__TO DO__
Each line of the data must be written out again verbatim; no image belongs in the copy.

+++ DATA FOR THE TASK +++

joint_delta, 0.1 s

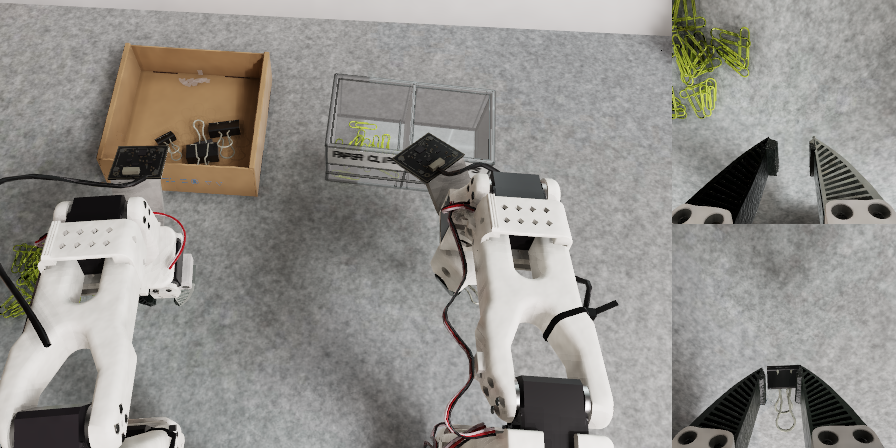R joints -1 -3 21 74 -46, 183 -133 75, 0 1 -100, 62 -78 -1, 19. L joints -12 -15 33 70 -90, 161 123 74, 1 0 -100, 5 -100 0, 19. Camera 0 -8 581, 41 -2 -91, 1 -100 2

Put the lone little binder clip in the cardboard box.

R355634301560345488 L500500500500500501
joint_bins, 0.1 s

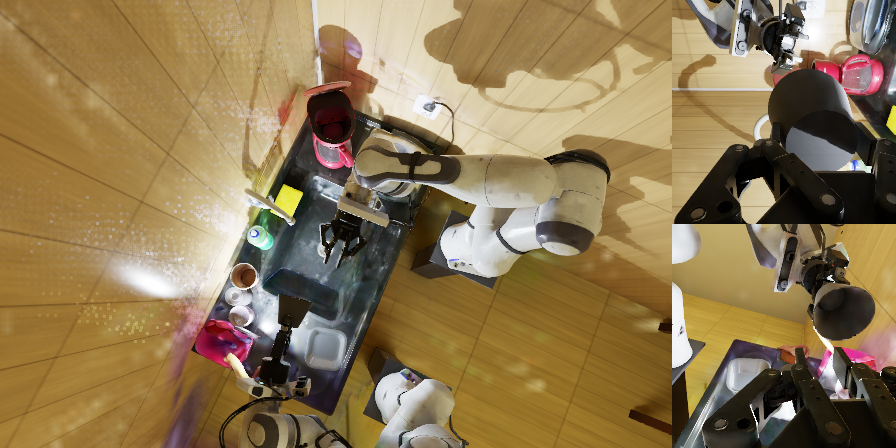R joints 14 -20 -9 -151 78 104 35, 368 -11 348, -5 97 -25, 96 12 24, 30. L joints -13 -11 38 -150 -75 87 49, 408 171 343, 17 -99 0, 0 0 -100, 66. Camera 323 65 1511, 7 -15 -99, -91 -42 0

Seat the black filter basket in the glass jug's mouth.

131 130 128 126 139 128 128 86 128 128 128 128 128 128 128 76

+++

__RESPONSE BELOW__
joint_delta, 0.1 s

R joints -1 -3 21 74 -46, 183 -133 75, 0 1 -100, 62 -78 -1, 19. L joints -12 -15 33 70 -90, 161 123 74, 1 0 -100, 5 -100 0, 19. Camera 0 -8 581, 41 -2 -91, 1 -100 2

Put the lone little binder clip in the cardboard box.

R355634301560345488 L500500500500500501
joint_bins, 0.1 s

R joints 14 -20 -9 -151 78 104 35, 368 -11 348, -5 97 -25, 96 12 24, 30. L joints -13 -11 38 -150 -75 87 49, 408 171 343, 17 -99 0, 0 0 -100, 66. Camera 323 65 1511, 7 -15 -99, -91 -42 0

Seat the black filter basket in the glass jug's mouth.

131 130 128 126 139 128 128 86 128 128 128 128 128 128 128 76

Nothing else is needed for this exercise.